Южане куртуазнее северян
Шрифт:
И это ему, надо сказать, удалось, как никому иному. Подхалимская, то есть, э-э, дружественная политика по отношению к королю дала свои плоды — почему бы двум могущественным северным родам и не породниться к обоюдной выгоде, в конце концов?.. И после долгих совещаний, подарков и совместных соколиных охот все наконец решилось — хотя граф Тибо к концу переговоров уже не вставал с постели, дело было сделано: Луи Седьмой, навеки связывая себя с домом Блуа-Шампань, брал на опустевшее после Алиеноры и недавно умершей Констанции Кастильской ложе графскую дочку, выросшую, как ни странно, в редкостную, пышнотелую красавицу, и отдавал в жены сыну вернейшего и богатого вассала свое старшее, прелестное и нелюбимое дитя, принцессу Мари. Ей тогда исполнилось уже восемнадцать лет, и она все больше и больше начинала походить на Алиенору. Изменницу Алиенору, о которой следовало забыть как можно прочней. А как тут забудешь, если собственная дочь начинает входить как раз в Альеноровский возраст, тот самый, когда молодожены радовались друг другу, пока не случилось позорной измены в Антиохии — и пусть подавится этой змеюкой новый ее муженек,
А Мари, конечно, не в мать, она сущее сокровище. Да и городов ей в приданое придется отдать парочку, не поскупиться… Ну, для хорошего вассала ничего не жалко!.. Таков он и был, король Луи Седьмой, потомок Гуго Капета — сегодня у Тибо город-другой сожжет, а завтра — дочку в жены Тибальдову сыну. Всем, у кого развито чувство самосохранения, всегда хотелось от такого короля держаться подальше. Бог бы с ними, с милостями — своя шкура дороже… Однако если уж Луи обратил на тебя свое внимание, лучше стать ему другом, а не врагом. Потому что забыть он тебя не забудет. Впрочем, наша речь не о нем.

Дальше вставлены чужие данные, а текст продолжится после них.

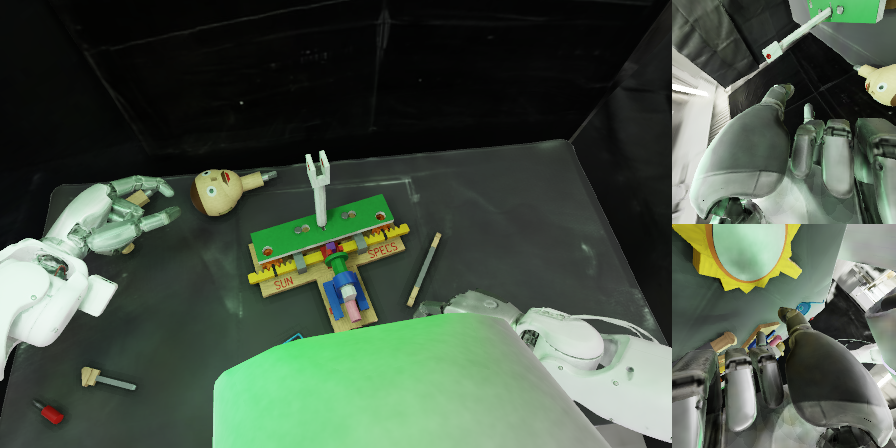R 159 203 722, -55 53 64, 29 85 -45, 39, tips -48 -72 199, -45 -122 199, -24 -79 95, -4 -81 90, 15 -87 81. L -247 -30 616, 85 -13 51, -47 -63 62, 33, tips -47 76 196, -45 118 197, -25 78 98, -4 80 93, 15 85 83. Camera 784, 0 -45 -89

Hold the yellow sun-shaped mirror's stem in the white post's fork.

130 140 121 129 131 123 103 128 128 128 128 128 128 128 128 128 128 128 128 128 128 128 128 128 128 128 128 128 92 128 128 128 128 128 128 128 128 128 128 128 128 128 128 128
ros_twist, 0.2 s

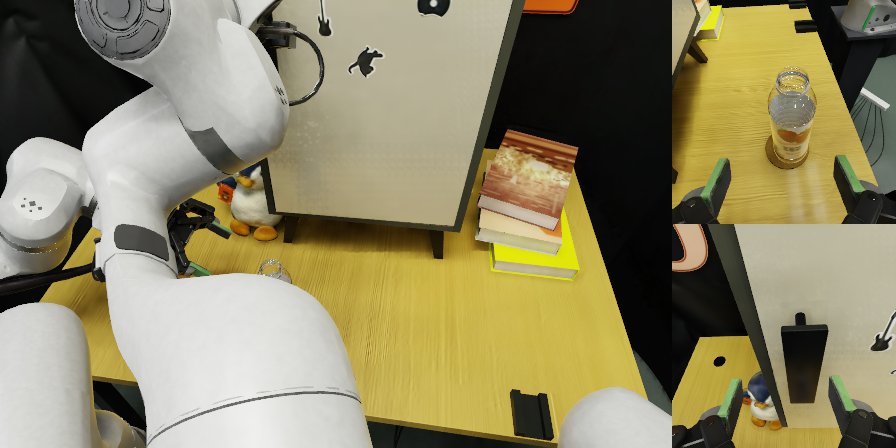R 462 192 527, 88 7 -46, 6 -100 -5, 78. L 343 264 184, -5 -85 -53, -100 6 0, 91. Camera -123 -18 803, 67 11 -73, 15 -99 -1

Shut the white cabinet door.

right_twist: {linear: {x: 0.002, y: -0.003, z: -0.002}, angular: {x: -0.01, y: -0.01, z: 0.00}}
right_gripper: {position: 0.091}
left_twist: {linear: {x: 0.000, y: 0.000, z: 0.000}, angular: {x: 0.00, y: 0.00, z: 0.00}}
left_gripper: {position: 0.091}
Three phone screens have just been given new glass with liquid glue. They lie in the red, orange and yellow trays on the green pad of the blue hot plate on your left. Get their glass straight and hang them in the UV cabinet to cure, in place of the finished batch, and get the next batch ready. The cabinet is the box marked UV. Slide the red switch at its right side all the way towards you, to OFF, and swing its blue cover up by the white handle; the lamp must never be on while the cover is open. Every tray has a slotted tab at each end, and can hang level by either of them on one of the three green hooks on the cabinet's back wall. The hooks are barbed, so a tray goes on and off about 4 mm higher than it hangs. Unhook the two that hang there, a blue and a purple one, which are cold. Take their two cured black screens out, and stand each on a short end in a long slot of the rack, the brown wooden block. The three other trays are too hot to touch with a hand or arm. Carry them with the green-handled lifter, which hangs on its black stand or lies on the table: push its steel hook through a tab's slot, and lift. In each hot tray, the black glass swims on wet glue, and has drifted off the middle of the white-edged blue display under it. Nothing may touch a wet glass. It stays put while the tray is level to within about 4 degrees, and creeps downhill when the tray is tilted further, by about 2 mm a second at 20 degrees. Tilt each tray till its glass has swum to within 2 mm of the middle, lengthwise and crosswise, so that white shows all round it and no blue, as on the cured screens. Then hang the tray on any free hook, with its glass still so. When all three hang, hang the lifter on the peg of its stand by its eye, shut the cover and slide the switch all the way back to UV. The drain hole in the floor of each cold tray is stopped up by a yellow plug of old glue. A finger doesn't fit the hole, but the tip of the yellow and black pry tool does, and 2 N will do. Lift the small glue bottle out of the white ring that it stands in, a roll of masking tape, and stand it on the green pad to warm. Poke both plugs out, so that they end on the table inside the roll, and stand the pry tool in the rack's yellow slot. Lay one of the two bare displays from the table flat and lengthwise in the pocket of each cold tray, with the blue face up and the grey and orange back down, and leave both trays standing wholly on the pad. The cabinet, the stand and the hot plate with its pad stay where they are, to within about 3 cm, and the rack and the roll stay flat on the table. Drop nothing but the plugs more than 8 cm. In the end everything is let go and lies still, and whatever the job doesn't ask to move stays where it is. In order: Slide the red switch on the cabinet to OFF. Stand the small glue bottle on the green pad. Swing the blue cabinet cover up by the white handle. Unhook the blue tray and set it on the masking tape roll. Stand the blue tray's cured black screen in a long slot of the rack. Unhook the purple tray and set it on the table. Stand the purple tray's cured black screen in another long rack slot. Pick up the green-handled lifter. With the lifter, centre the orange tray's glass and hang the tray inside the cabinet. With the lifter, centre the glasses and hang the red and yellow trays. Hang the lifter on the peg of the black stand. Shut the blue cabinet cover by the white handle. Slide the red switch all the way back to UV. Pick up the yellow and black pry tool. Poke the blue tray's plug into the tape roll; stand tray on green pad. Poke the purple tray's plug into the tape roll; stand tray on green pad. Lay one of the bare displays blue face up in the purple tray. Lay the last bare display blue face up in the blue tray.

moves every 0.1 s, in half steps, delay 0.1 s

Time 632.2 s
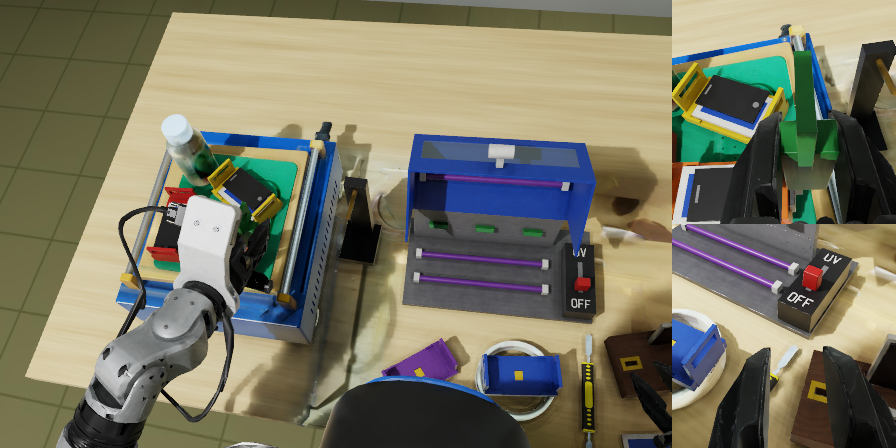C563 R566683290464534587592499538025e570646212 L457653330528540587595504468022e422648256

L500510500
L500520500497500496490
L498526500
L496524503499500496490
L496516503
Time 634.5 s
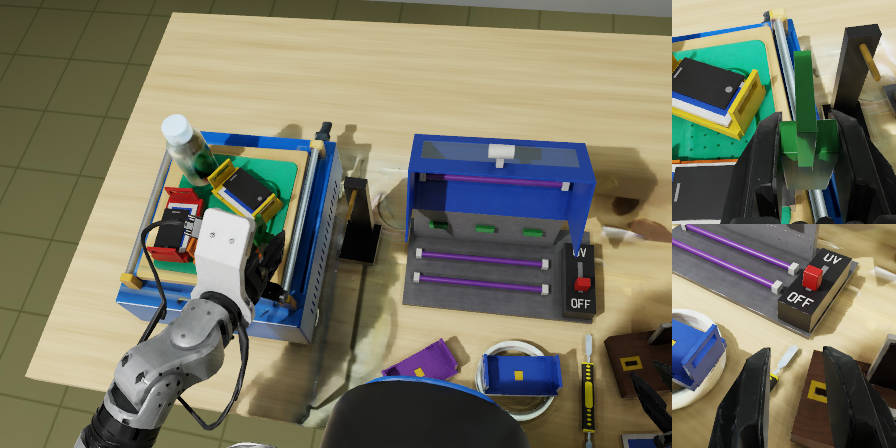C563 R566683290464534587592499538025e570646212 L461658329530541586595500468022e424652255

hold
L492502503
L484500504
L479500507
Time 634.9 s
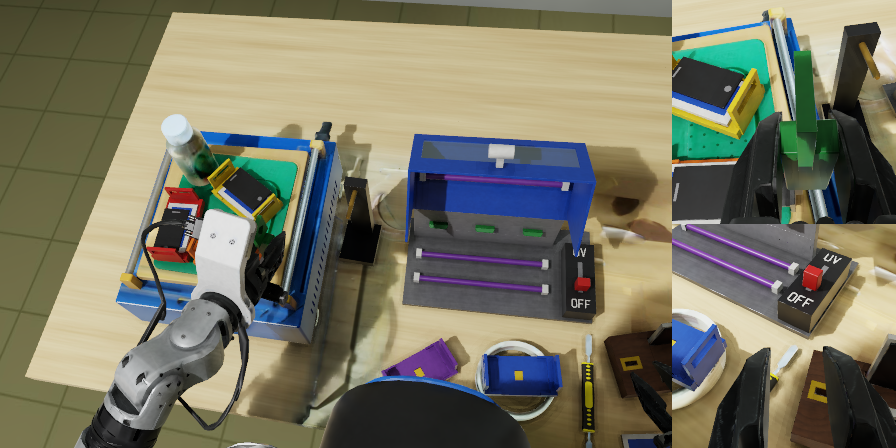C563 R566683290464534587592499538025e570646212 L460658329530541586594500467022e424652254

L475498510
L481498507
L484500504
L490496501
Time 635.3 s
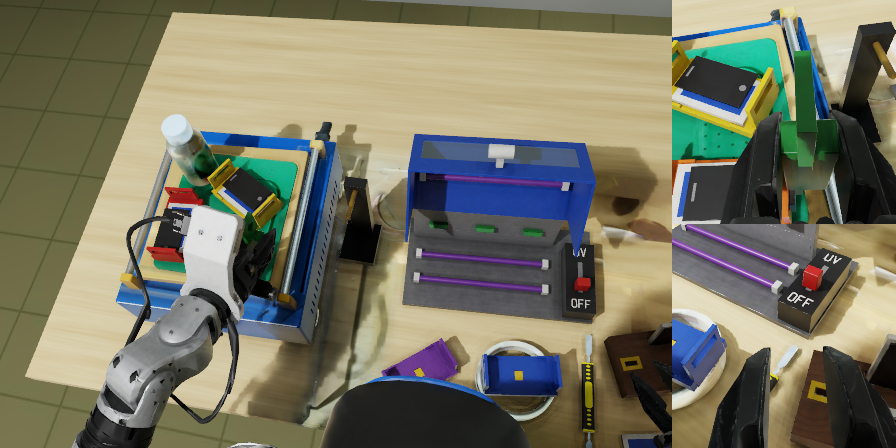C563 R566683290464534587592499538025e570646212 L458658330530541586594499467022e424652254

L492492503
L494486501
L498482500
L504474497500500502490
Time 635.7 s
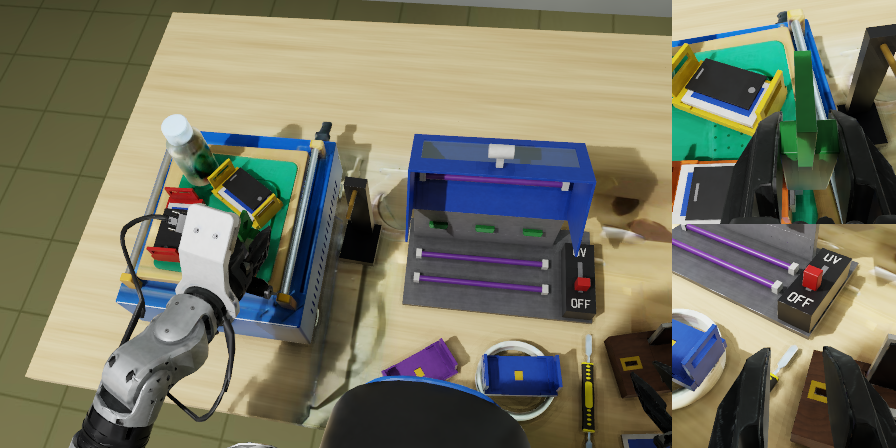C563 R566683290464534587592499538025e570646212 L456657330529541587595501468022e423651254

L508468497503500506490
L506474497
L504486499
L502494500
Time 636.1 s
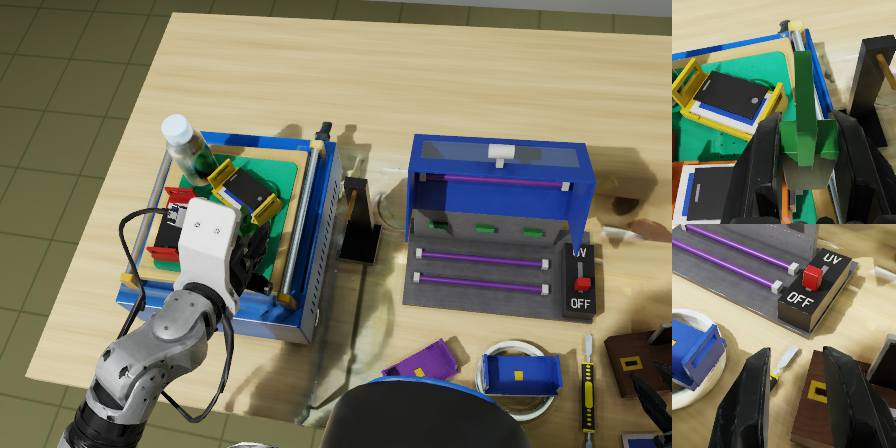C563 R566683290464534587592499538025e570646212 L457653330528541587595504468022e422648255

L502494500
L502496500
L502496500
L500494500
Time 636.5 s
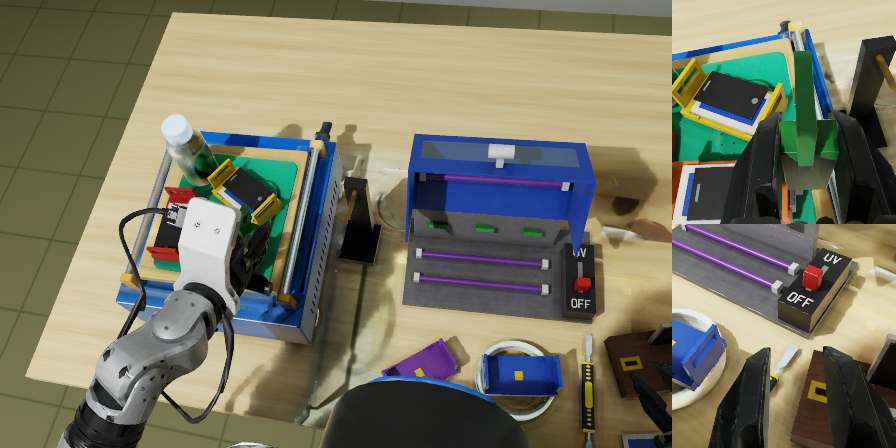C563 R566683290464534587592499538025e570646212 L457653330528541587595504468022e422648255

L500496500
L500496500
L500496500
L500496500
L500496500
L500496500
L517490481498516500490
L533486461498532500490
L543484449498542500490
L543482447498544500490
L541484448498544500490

Не о короле, а о том, как на сороковом году жизни граф Анри Шампанский без памяти влюбился в собственную жену.
Более чем вдвое младше своего супруга, Мари, дочь короля и королевы, была воистину прекрасна. Ненамного отличаясь по возрасту от новой своей мачехи, она, пожалуй, поначалу даже обрадовалась возможности покинуть отчий кров и зажить самостоятельной жизнью. Цвета волос Мари от матери не унаследовала, а вот стать в ней запечатлелась Альенорина — те же узкие, покатые плечи, маленькая высокая грудь, та же утонченная манера держаться, изящные, небольшие кисти рук с длинными пальцами… Мари унаследовала даже особый Альенорин поворот головы — быстрый взгляд через плечо, и то, как прямо и при том непринужденно она держала спину, и очерк тоненьких, очень черных безо всякого угля бровей… И глаза, конечно же, и глаза.
Глаза у принцессы были длинные, миндалевидные, с уголками, приподнятыми к вискам, будто она всегда чему-то удивлялась, ждала какой-то радости. А цвет их — тот же самый, так поразивший пятнадцать лет назад юного обозного слугу Алена на приеме в Константинопольском дворце Филопатий — золотисто-карий, совсем светлый, так что когда взгляд дамы задерживался на каком-нибудь человеке, тому казалось, что солнечные лучи просвечивают его насквозь.
И того, чего так боялся Кретьен в дочери Луи Седьмого — в ней вовсе не оказалось. Ни малейшей черточкой юного, прекрасного лица она не напоминала ненавистного короля: только разве что цветом волос. Мари была темно-рыжая, каштановая, как осенний каштановый плод, а на ярком солнце ее длинные, много ниже пояса, густые пряди могли отсвечивать и светлым аквитанским золотом. Кровь пуатевинских герцогов — Гийома Трубадура, того самого Гийома Беспутника, и беспутницы же Алиеноры, кровь рода, славящегося редкой красотой. Позже Кретьен заметил, что удивительные волосы ее могли менять свой цвет в зависимости от настроения юной графини — когда она радовалась, казаться почти что светлыми, и темнеть, если она была в печали. И в первые дни после прибытия в Шампань прическа ее, скрытая под полупрозрачным, обнимающим нежную шею и подбородок убором-гебенде казалась темно-коричневой. Почти черной.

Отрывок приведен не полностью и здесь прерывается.